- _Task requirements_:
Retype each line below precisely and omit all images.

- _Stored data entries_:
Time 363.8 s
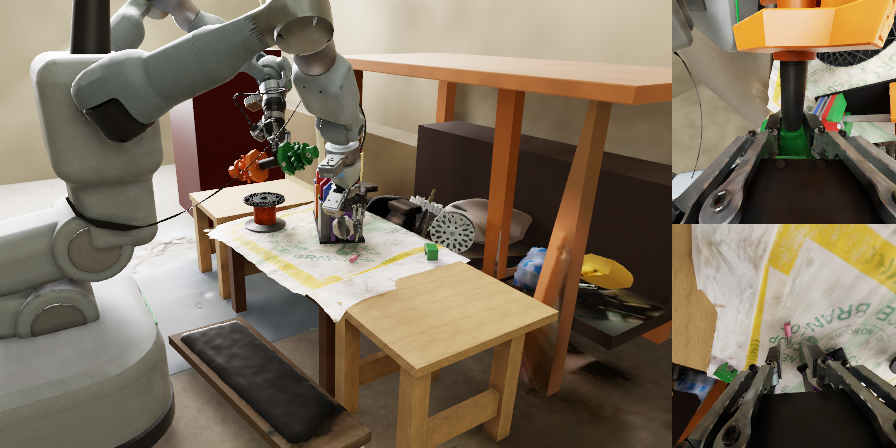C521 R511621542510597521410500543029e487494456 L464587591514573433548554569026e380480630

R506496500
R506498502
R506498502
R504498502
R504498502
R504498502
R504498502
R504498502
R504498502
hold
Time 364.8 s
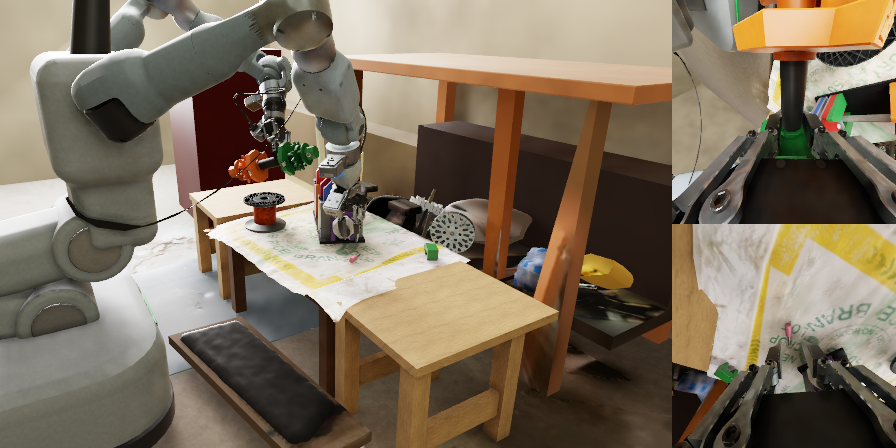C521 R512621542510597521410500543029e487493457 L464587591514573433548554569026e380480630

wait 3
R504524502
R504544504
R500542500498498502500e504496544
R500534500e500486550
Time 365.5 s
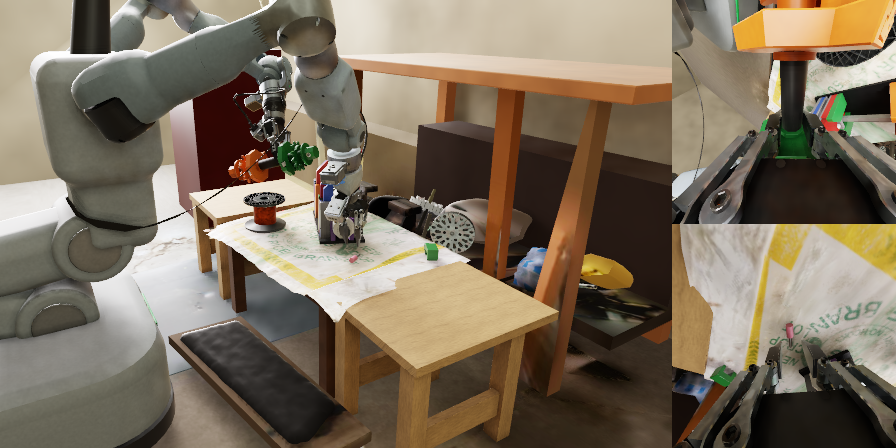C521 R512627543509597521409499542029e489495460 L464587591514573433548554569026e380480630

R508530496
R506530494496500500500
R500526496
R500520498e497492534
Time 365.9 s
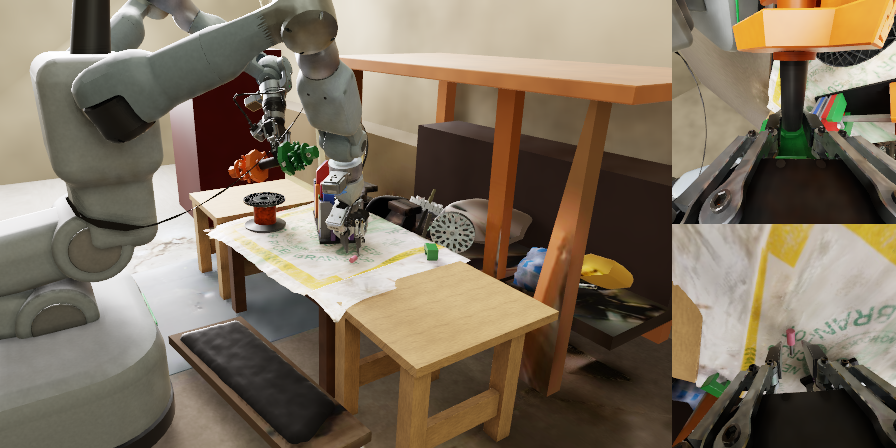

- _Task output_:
Time 363.8 s
C521 R511621542510597521410500543029e487494456 L464587591514573433548554569026e380480630

R506496500
R506498502
R506498502
R504498502
R504498502
R504498502
R504498502
R504498502
R504498502
hold
Time 364.8 s
C521 R512621542510597521410500543029e487493457 L464587591514573433548554569026e380480630

wait 3
R504524502
R504544504
R500542500498498502500e504496544
R500534500e500486550
Time 365.5 s
C521 R512627543509597521409499542029e489495460 L464587591514573433548554569026e380480630

R508530496
R506530494496500500500
R500526496
R500520498e497492534
Time 365.9 s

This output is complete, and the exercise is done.